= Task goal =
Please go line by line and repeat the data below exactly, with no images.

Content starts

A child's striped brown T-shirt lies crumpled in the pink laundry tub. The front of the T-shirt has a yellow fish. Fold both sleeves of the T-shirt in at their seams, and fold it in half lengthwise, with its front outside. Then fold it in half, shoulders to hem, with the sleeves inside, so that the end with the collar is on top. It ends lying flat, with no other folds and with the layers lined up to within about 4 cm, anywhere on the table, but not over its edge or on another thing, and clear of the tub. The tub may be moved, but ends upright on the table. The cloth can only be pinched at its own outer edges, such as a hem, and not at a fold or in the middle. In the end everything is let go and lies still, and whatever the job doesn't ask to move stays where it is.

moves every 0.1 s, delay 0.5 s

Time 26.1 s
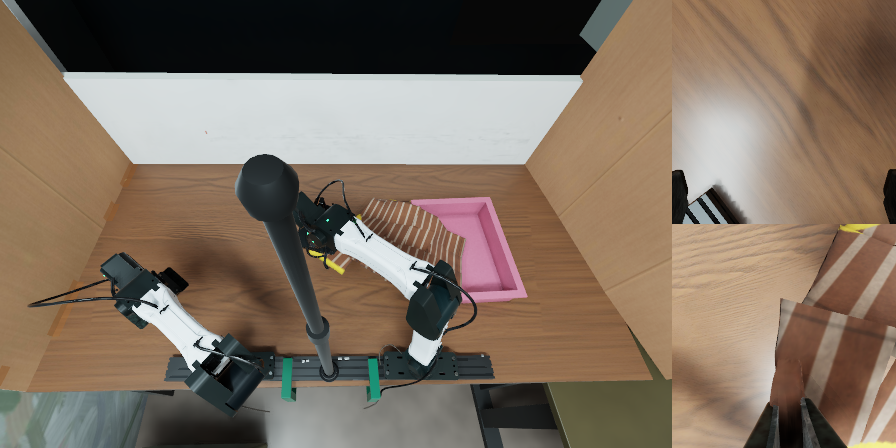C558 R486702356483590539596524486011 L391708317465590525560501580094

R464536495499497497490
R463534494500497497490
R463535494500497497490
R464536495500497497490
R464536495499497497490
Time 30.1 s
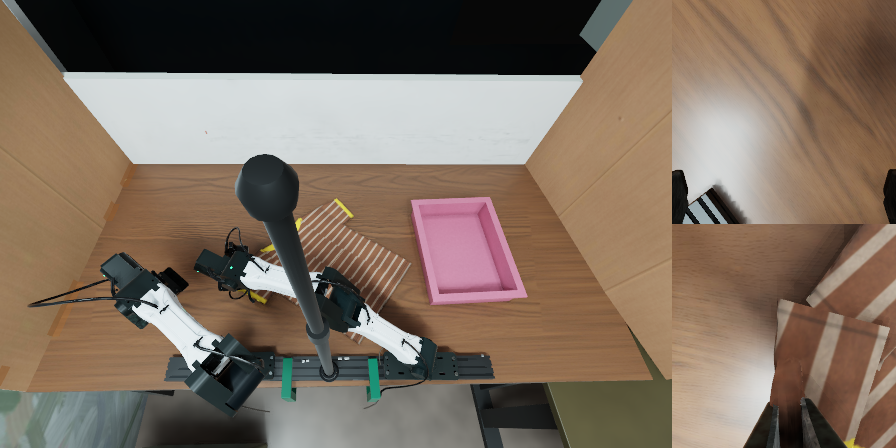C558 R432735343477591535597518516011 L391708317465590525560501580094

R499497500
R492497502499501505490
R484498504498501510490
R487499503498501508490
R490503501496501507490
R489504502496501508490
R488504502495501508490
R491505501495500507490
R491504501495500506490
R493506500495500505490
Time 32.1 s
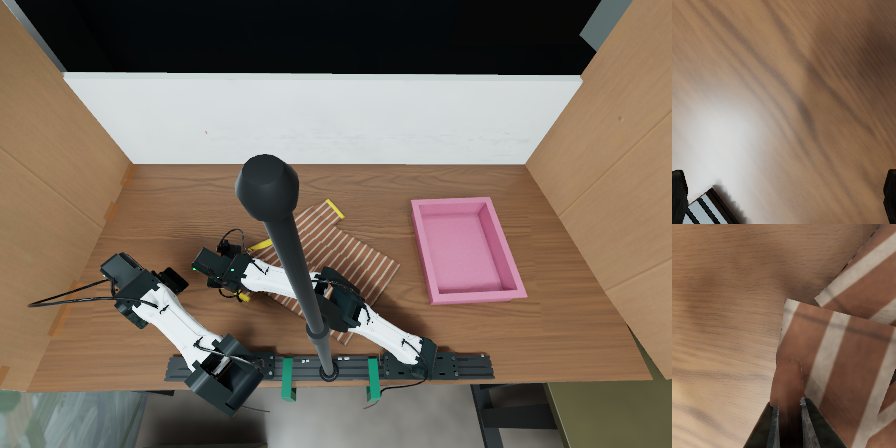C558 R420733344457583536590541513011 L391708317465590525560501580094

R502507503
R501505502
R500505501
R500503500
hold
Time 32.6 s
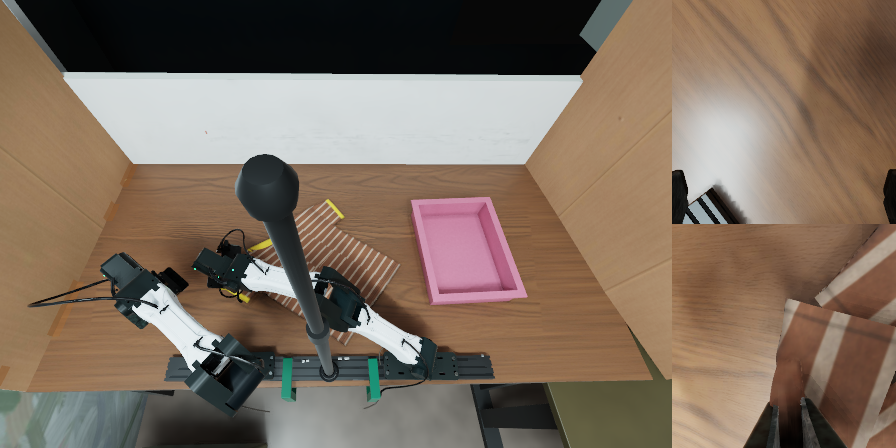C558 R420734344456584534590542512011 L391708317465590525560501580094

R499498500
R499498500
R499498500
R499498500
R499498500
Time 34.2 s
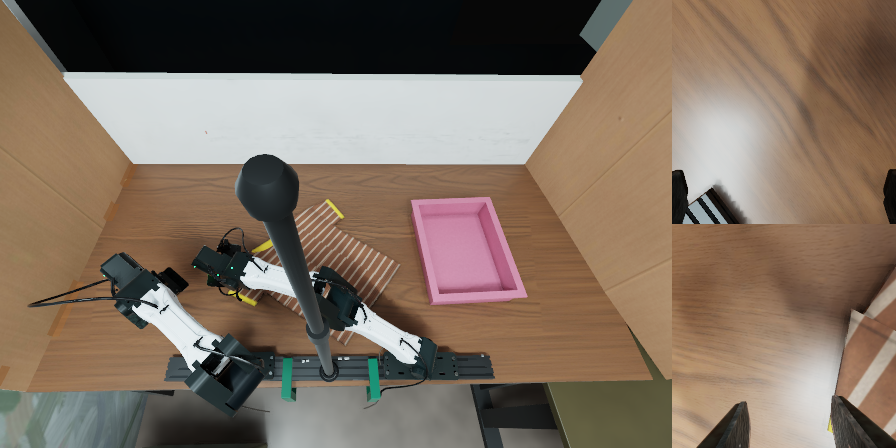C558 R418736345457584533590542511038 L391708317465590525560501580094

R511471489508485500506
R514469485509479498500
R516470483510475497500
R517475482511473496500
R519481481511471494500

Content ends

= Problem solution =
A child's striped brown T-shirt lies crumpled in the pink laundry tub. The front of the T-shirt has a yellow fish. Fold both sleeves of the T-shirt in at their seams, and fold it in half lengthwise, with its front outside. Then fold it in half, shoulders to hem, with the sleeves inside, so that the end with the collar is on top. It ends lying flat, with no other folds and with the layers lined up to within about 4 cm, anywhere on the table, but not over its edge or on another thing, and clear of the tub. The tub may be moved, but ends upright on the table. The cloth can only be pinched at its own outer edges, such as a hem, and not at a fold or in the middle. In the end everything is let go and lies still, and whatever the job doesn't ask to move stays where it is.

moves every 0.1 s, delay 0.5 s

Time 26.1 s
C558 R486702356483590539596524486011 L391708317465590525560501580094

R464536495499497497490
R463534494500497497490
R463535494500497497490
R464536495500497497490
R464536495499497497490
Time 30.1 s
C558 R432735343477591535597518516011 L391708317465590525560501580094

R499497500
R492497502499501505490
R484498504498501510490
R487499503498501508490
R490503501496501507490
R489504502496501508490
R488504502495501508490
R491505501495500507490
R491504501495500506490
R493506500495500505490
Time 32.1 s
C558 R420733344457583536590541513011 L391708317465590525560501580094

R502507503
R501505502
R500505501
R500503500
hold
Time 32.6 s
C558 R420734344456584534590542512011 L391708317465590525560501580094

R499498500
R499498500
R499498500
R499498500
R499498500
Time 34.2 s
C558 R418736345457584533590542511038 L391708317465590525560501580094

R511471489508485500506
R514469485509479498500
R516470483510475497500
R517475482511473496500
R519481481511471494500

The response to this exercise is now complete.